Multi-Classroom Leader roles are filled by excellent teachers with a record of high-growth results, and their teams may include teachers who extend their reach to more students and advanced paraprofessionals who focus on small-group tutoring during the school day. These roles all receive higher pay that is sustainable through reallocations of regular budgets. Recommended pay levels are higher in Title I schools to attract and keep staff in these schools, which serve more students from low-income families than non-Title I schools.

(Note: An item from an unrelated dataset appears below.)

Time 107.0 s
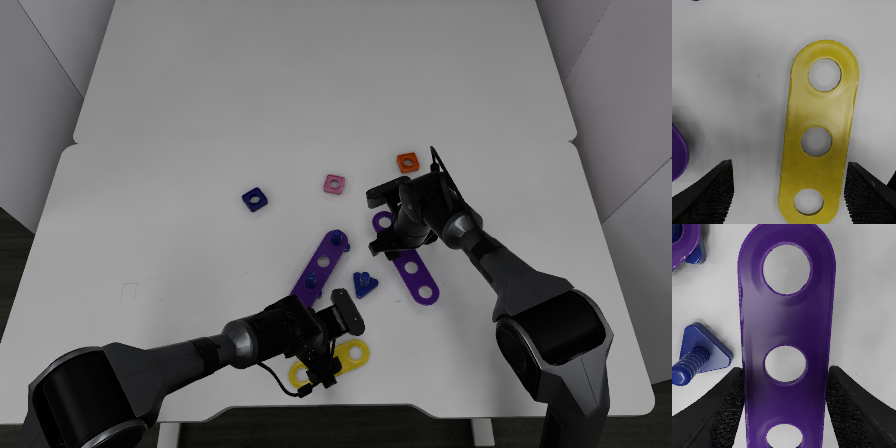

Pay supplements for the Multi-Classroom Leader role average 23% of state base pay; the supplements are making it possible for some teachers to reach six-figure salaries.
In 2024–25, 630 U.S. schools are implementing these roles, with hundreds more scheduled to do so; Opportunity Culture educators are serving over 200,000 students across a dozen states. On average, participating schools are reaching about 56 percent of their students with Opportunity Culture teaching teams.
“Schools, systems, and states have far more potential for student learning results—if they reach more students,” said Bryan C. Hassel, co-president of Public Impact and co-founder of the Opportunity Culture initiative.
A McKinsey analysis indicates that learning results like these boost the economy substantially. This adds jobs and tax revenues to fund national, state, and local priorities. McKinsey included Opportunity Culture models in its Covid learning recovery recommendations.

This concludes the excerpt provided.